“Buku ini berisi enam bagian. Diawali dengan penjelasan dasar menilai kreativitas. Lima pakar menjelaskan ihwal fondasi ini.”
Oleh Rosdiansyah
PERADABAN umat manusia dibangun dari kreativitas dan inovasi. Berbagai temuan yang memudahkan manusia menjalani keseharian merupakan hasil kreatif. Berbagai terobosan yang menjadikan kehidupan lebih nyaman adalah juga hasil kreativitas.
Wajar jika ada anggapan, tak ada hal lain sepanjang pengalaman manusia yang sedalam atau seluas kreativitas. Dan kreativitas memantik banyak persoalan filosofis. Terutama dalam seni, dimana kreativitas sangat menonjol di bidang ini. Dalam sejarah kemanusiaan, kreativitas telah mengundang pertanyaan-pertanyaan tersendiri yang melampaui lingkup bidang-bidang lainnya.
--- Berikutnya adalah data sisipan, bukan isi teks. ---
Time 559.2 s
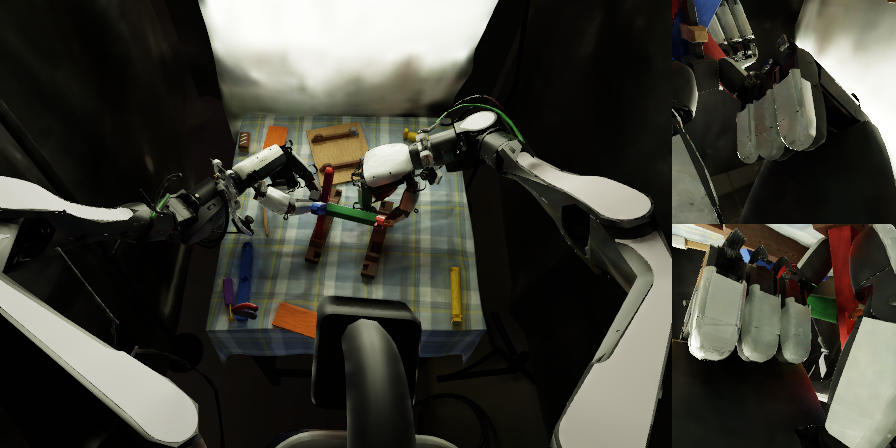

Sejumlah literatur menyatakan bahwa kata sifat ”kreatif” mencakup tiga hal penting. Pertama, kata tersebut bisa dilekatkan pada individu, misalnya musisi kreatif. Kedua, kata itu dapat ditujukan pada proses, contohnya pada kalimat ”Mohon paparkan proses kreatif anda”. Ketiga, pun kata tersebut bisa digunakan untuk menyebut produk atau hasil. Berbagai pemikiran atau kegiatan manusia bisa melahirkan desain yang kreatif.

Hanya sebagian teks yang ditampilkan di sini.